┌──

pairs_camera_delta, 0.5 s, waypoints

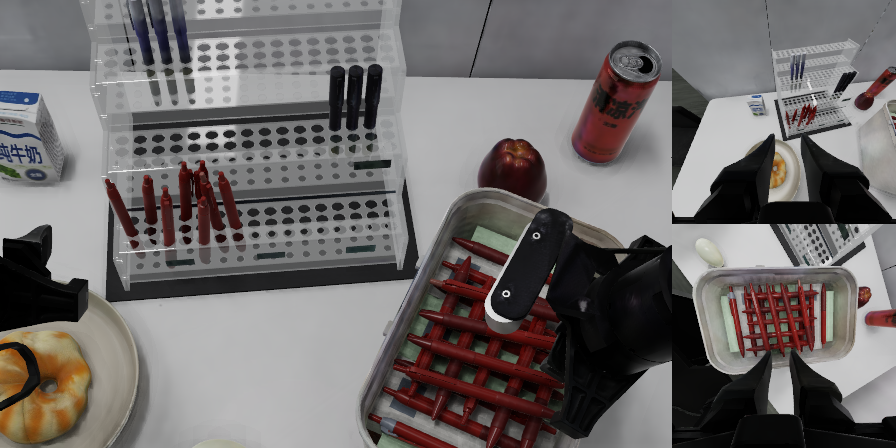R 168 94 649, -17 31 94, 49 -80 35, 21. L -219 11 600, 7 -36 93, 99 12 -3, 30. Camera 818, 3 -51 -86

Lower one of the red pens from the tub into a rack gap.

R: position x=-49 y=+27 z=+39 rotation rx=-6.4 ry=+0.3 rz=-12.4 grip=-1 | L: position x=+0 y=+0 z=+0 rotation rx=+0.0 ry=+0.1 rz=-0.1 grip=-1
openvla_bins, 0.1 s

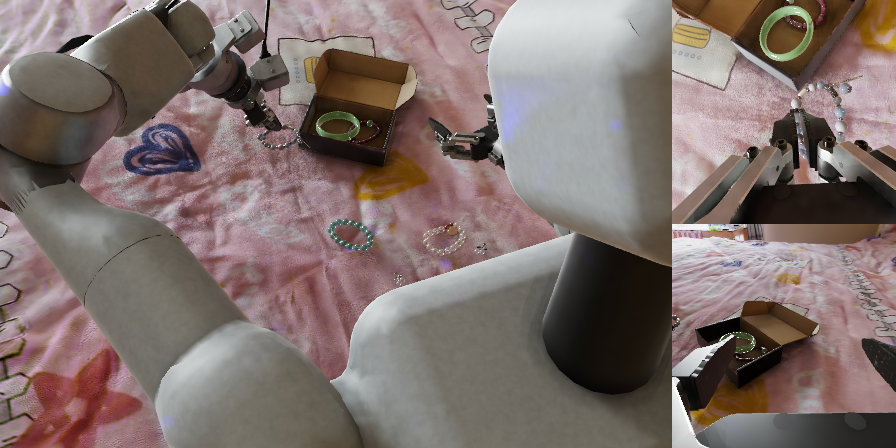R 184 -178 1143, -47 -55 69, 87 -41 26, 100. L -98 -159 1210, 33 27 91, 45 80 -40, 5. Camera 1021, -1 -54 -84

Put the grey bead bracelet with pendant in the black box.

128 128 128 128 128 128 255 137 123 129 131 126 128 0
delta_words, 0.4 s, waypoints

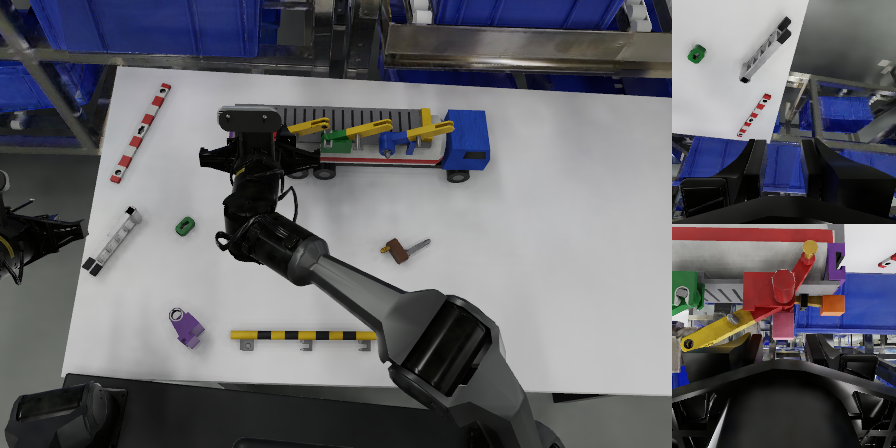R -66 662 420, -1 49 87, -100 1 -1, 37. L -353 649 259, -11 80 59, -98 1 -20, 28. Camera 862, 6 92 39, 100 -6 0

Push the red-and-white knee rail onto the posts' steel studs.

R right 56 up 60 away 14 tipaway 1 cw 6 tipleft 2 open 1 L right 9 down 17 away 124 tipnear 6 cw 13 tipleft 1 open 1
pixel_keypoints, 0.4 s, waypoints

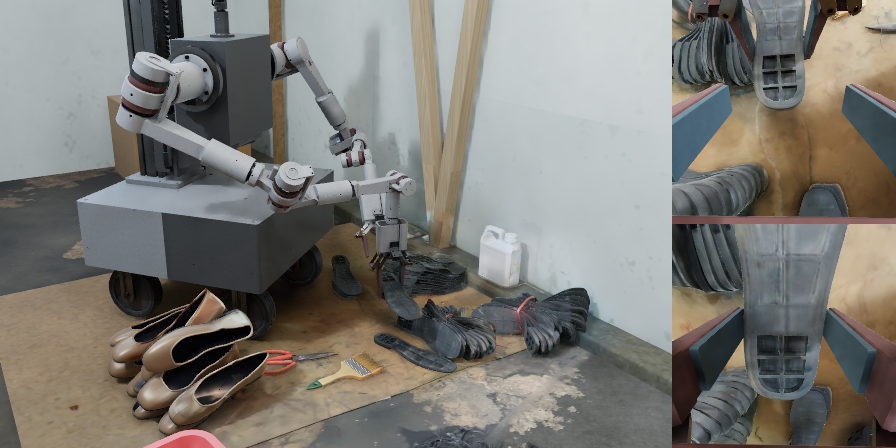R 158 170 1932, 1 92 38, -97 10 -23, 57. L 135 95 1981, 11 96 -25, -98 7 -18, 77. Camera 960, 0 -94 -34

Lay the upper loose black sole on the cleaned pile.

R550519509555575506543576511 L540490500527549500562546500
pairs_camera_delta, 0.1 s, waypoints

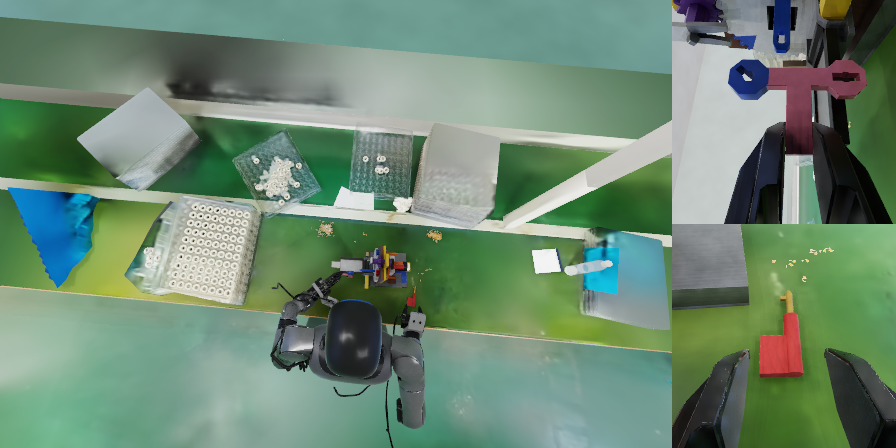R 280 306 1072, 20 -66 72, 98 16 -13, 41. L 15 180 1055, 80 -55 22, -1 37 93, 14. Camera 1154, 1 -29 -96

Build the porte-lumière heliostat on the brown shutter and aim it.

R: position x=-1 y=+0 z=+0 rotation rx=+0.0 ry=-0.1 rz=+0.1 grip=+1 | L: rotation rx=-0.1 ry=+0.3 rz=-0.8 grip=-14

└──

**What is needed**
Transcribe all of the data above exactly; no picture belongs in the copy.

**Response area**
pairs_camera_delta, 0.5 s, waypoints

R 168 94 649, -17 31 94, 49 -80 35, 21. L -219 11 600, 7 -36 93, 99 12 -3, 30. Camera 818, 3 -51 -86

Lower one of the red pens from the tub into a rack gap.

R: position x=-49 y=+27 z=+39 rotation rx=-6.4 ry=+0.3 rz=-12.4 grip=-1 | L: position x=+0 y=+0 z=+0 rotation rx=+0.0 ry=+0.1 rz=-0.1 grip=-1
openvla_bins, 0.1 s

R 184 -178 1143, -47 -55 69, 87 -41 26, 100. L -98 -159 1210, 33 27 91, 45 80 -40, 5. Camera 1021, -1 -54 -84

Put the grey bead bracelet with pendant in the black box.

128 128 128 128 128 128 255 137 123 129 131 126 128 0
delta_words, 0.4 s, waypoints

R -66 662 420, -1 49 87, -100 1 -1, 37. L -353 649 259, -11 80 59, -98 1 -20, 28. Camera 862, 6 92 39, 100 -6 0

Push the red-and-white knee rail onto the posts' steel studs.

R right 56 up 60 away 14 tipaway 1 cw 6 tipleft 2 open 1 L right 9 down 17 away 124 tipnear 6 cw 13 tipleft 1 open 1
pixel_keypoints, 0.4 s, waypoints

R 158 170 1932, 1 92 38, -97 10 -23, 57. L 135 95 1981, 11 96 -25, -98 7 -18, 77. Camera 960, 0 -94 -34

Lay the upper loose black sole on the cleaned pile.

R550519509555575506543576511 L540490500527549500562546500
pairs_camera_delta, 0.1 s, waypoints

R 280 306 1072, 20 -66 72, 98 16 -13, 41. L 15 180 1055, 80 -55 22, -1 37 93, 14. Camera 1154, 1 -29 -96

Build the porte-lumière heliostat on the brown shutter and aim it.

R: position x=-1 y=+0 z=+0 rotation rx=+0.0 ry=-0.1 rz=+0.1 grip=+1 | L: rotation rx=-0.1 ry=+0.3 rz=-0.8 grip=-14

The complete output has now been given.